Please find a copy of the letter I sent yesterday to traditional undergraduate day students.  In this message, you will find a list of the four instructional modalities which will be implemented in the fall semester:

  • In-Person: Classes with enrollment that do not exceed the physical distance seating capacity will meet in-person, with accommodations for attendance via Zoom.
  • In-Person/Connected: Classes with enrollment that exceed the physical distance seating capacity will blend in-person classroom attendance with a live Zoom(connected) classroom presence (In-Person/Connected).  Students will rotate from attending in-person to attending via live Zoom. In this mode, all students (classroom and connected) are present in real time and attendance is taken, with a system that maximizes in-person attendance and minimizes connected attendance.  Each instructor will inform students of the class rotation schedule on the syllabus which will be posted on Blackboard prior to the start of the course. 
  • Hybrid: In general, classes meet half of the time in the classroom and half of the time online (asynchronously).  For example, a hybrid course meets in class on Tuesday with online coursework and assignments that complete equivalency requirements for total in-class hours. 
  • Fully Online: Classes are conducted online, with a blend of synchronous and asynchronous online activities, as outlined by the instructor.

As described in my last communication to you, decisions about modality are based on course enrollment numbers and the physical distancing capacities of instructional spaces, with a consideration of course-specific needs and instructor accommodations.  Room assignments for in-person and in-person/connected courses are currently being finalized, and will be communicated to faculty as soon as possible.  I am very grateful to Tom Mantoni and Bob Blumenstein who have been working extensively with division heads to complete what feels like a giant jigsaw puzzle with attention to seating capacities and course enrollments, in an effort to minimize the number of students attending via live Zoom.   

Also attached to this message is an updated document with instructions for drafting a syllabus, which takes into account the multiple instructional modalities.  The sample syllabus included in the document illustrates a numbering system for the in-person/connected modality which rotates students between in-person and connected attendance.  Again, this minimizes the number of students attending via live Zoom. If you have any questions about the instructions for drafting a syllabus or this numbering system, please contact your division head.  I am also available if you have any further concerns or questions.
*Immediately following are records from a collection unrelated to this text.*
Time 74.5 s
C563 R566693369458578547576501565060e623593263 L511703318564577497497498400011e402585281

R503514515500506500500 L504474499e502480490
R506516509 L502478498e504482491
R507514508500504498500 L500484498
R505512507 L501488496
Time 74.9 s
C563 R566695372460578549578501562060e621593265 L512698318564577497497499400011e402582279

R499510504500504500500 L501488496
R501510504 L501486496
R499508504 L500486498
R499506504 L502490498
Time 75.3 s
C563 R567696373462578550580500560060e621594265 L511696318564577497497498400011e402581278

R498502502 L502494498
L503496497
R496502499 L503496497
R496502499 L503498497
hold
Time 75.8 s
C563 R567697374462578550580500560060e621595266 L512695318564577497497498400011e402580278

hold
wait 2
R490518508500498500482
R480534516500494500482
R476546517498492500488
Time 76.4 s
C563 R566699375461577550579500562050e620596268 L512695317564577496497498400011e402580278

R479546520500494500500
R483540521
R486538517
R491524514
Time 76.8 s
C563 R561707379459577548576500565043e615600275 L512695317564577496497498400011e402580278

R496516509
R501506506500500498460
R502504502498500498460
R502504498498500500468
Last week, Jerry Joyce communicated with the university community about the Return-to-Campus Guide.  I call your attention to the guidance given for wearing of face masks, social distancing, handwashing, and self-monitoring of COVID-19 symptoms.  All of this will impact our usual approach to instruction and teacher-student interactions which are critical to higher education and our institutional mission.  All of us will be challenged to adapt, re-think, and learn new habits in our approaches to teaching, communicating, and collaborating.  In the coming week, a COVID-19 Employee Guidebook will become available which provides more detailed policies and procedures about our return to work on campus.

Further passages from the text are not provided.